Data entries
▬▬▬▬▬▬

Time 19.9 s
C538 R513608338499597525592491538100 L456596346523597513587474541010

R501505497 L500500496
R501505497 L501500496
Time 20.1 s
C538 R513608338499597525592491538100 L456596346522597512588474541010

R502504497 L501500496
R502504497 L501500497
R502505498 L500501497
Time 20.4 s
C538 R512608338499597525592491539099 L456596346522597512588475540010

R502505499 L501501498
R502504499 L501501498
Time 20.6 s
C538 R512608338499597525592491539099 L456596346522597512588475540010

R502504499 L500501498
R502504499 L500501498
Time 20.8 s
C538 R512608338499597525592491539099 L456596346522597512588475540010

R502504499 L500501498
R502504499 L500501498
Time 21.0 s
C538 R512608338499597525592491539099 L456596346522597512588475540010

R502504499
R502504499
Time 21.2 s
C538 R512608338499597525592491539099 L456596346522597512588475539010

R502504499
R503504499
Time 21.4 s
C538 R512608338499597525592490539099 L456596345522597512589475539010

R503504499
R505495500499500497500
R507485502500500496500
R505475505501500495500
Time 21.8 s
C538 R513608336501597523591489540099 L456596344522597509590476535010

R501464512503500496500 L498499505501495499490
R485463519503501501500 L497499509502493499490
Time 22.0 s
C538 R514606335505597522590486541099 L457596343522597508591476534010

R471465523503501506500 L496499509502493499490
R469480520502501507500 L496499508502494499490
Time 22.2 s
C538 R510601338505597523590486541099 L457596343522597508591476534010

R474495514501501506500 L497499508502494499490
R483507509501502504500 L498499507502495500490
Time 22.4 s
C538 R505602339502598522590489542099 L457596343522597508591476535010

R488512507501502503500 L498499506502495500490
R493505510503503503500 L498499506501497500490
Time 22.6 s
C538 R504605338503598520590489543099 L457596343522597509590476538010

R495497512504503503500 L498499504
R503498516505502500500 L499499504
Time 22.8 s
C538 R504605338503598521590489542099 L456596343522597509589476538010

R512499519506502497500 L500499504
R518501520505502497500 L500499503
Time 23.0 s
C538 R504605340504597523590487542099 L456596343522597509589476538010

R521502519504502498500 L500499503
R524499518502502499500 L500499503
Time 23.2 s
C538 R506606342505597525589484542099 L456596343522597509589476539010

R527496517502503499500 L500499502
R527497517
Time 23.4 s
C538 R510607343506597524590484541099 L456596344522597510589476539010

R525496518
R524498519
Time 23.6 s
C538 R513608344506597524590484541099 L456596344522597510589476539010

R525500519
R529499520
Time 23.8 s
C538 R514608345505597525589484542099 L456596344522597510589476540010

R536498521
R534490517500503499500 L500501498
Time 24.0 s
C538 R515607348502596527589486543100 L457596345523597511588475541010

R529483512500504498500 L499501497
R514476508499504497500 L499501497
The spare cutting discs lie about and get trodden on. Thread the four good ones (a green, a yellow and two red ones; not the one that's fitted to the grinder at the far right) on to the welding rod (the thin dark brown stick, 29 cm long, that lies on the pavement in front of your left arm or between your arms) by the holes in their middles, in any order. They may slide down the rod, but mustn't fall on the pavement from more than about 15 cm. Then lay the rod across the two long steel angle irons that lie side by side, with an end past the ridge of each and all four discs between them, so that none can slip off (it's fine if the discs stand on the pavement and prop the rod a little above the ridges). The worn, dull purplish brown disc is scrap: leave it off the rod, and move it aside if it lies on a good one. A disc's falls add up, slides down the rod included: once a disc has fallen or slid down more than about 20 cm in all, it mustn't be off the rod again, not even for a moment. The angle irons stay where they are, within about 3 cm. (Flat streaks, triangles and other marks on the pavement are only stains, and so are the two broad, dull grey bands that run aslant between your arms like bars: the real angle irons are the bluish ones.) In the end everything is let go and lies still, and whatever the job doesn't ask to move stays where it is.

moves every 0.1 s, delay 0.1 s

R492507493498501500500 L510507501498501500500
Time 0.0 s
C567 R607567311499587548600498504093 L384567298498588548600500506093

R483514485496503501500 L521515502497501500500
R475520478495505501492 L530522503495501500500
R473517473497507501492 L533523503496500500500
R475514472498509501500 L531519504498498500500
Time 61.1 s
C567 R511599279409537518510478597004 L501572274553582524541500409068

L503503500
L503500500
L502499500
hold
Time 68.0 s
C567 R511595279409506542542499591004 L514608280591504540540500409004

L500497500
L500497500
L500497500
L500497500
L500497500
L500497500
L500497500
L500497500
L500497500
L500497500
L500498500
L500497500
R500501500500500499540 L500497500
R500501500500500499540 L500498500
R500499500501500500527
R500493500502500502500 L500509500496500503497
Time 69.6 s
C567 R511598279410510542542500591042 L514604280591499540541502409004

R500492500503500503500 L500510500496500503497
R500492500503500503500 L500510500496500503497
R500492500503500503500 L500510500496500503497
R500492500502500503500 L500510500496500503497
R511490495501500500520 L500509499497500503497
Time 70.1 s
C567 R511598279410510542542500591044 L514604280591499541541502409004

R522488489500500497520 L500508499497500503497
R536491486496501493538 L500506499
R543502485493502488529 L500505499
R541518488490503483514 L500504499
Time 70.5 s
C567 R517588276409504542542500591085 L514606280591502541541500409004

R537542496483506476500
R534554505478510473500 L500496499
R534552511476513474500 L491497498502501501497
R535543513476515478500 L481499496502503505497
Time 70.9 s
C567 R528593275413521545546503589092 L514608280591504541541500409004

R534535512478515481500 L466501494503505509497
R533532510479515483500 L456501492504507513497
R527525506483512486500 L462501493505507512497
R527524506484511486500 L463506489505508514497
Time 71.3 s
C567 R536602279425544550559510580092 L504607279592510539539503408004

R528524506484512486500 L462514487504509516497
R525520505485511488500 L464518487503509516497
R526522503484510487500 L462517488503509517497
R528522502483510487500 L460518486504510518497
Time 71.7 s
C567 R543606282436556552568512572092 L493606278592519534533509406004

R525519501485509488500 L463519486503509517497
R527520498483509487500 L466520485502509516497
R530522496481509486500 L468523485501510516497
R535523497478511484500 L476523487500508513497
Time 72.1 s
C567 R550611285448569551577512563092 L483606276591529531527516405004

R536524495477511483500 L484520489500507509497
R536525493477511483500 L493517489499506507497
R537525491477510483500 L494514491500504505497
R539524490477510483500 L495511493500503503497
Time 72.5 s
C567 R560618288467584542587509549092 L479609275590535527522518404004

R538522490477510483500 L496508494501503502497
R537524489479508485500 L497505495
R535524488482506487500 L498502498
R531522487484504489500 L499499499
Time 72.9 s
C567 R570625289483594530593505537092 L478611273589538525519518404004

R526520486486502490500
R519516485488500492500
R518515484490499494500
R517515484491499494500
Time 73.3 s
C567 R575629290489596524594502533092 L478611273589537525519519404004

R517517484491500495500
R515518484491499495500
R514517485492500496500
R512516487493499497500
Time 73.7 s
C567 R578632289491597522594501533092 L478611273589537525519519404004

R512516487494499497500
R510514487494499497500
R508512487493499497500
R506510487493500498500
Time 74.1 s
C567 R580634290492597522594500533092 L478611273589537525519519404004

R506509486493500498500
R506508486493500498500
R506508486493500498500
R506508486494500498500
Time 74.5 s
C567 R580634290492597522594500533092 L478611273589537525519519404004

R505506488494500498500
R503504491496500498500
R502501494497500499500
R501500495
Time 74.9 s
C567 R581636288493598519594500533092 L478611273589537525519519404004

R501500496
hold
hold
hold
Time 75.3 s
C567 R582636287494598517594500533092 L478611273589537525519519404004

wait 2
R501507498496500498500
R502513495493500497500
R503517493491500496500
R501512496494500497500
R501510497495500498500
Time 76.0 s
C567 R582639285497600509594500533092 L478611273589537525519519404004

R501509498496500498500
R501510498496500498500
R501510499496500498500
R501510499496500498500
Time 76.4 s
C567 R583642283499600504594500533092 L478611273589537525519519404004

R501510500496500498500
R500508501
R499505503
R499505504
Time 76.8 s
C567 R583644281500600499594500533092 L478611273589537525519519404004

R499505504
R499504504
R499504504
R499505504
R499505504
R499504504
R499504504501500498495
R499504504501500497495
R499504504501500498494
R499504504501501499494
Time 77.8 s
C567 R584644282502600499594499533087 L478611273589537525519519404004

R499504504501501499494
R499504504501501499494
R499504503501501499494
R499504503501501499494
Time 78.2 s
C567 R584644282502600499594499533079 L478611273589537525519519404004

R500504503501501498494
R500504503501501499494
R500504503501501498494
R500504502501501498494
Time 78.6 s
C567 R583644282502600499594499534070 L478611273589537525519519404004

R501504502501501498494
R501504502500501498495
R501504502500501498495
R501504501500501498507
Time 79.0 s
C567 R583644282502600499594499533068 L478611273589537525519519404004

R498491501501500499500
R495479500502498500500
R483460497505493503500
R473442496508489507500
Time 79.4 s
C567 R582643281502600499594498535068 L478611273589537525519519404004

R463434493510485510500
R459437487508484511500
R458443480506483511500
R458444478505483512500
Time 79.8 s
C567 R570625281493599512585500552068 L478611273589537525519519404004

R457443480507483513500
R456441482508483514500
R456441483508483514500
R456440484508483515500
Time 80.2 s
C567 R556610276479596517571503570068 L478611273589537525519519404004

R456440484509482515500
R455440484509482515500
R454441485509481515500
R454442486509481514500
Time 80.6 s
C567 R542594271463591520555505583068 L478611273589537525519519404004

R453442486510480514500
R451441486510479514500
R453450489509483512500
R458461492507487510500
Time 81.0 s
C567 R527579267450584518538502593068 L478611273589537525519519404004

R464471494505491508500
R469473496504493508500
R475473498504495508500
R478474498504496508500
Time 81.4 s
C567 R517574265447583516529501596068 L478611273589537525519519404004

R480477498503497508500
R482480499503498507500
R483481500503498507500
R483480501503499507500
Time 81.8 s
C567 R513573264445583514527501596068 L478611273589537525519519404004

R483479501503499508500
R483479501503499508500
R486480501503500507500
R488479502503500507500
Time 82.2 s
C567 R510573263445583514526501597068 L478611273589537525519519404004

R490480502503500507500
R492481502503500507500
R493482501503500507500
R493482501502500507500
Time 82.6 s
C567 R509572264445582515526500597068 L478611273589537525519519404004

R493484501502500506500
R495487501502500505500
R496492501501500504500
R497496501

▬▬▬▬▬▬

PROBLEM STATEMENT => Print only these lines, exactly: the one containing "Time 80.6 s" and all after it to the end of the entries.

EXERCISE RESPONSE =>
Time 80.6 s
C567 R542594271463591520555505583068 L478611273589537525519519404004

R453442486510480514500
R451441486510479514500
R453450489509483512500
R458461492507487510500
Time 81.0 s
C567 R527579267450584518538502593068 L478611273589537525519519404004

R464471494505491508500
R469473496504493508500
R475473498504495508500
R478474498504496508500
Time 81.4 s
C567 R517574265447583516529501596068 L478611273589537525519519404004

R480477498503497508500
R482480499503498507500
R483481500503498507500
R483480501503499507500
Time 81.8 s
C567 R513573264445583514527501596068 L478611273589537525519519404004

R483479501503499508500
R483479501503499508500
R486480501503500507500
R488479502503500507500
Time 82.2 s
C567 R510573263445583514526501597068 L478611273589537525519519404004

R490480502503500507500
R492481502503500507500
R493482501503500507500
R493482501502500507500
Time 82.6 s
C567 R509572264445582515526500597068 L478611273589537525519519404004

R493484501502500506500
R495487501502500505500
R496492501501500504500
R497496501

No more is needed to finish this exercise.